Practical 4: Installing and using Conda with Miniforge, and writing some code
Activity Overview
Duration: 50 minutes
Goal: Get set up with Conda on your virtual machine and create a Conda environment to run Python scripts. Write one function, and create a docstring for this function.
Step 1: Installing Conda via Miniforge
You can follow the instructions here:
wget -O Miniforge3.sh "https://github.com/conda-forge/miniforge/releases/latest/download/Miniforge3-$(uname)-$(uname -m).sh"

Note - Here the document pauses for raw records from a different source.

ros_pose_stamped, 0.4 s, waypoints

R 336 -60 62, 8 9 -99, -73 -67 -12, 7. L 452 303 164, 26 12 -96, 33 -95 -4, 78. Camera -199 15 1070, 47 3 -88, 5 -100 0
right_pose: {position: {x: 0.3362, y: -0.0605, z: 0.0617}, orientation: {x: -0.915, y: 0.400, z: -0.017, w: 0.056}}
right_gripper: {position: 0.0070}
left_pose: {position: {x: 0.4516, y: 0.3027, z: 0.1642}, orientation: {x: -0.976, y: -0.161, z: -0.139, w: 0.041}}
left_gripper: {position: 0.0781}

bash Miniforge3.sh -b -p "${HOME}/conda"
source "${HOME}/conda/etc/profile.d/conda.sh"
Now try a git status
: we don’t want the Conda installer saved in our repo, so let’s create a .gitignore
file (if we weren’t using this cloud machine we would put this installer somewhere else):
code .gitignore
Add the following line to the .gitignore
:
*.sh
- This will prevent any files ending in
.sh
(essentially the equivalent of a Windows.exe
) from being tracked with version control - Try your local git cycle again to add this change to the repository
Step 2: Install the Python extension for VSCode
This isn’t essential, but makes working with Python a bit easier, with syntax highlighting. You can find the extensions menu in the left sidebar.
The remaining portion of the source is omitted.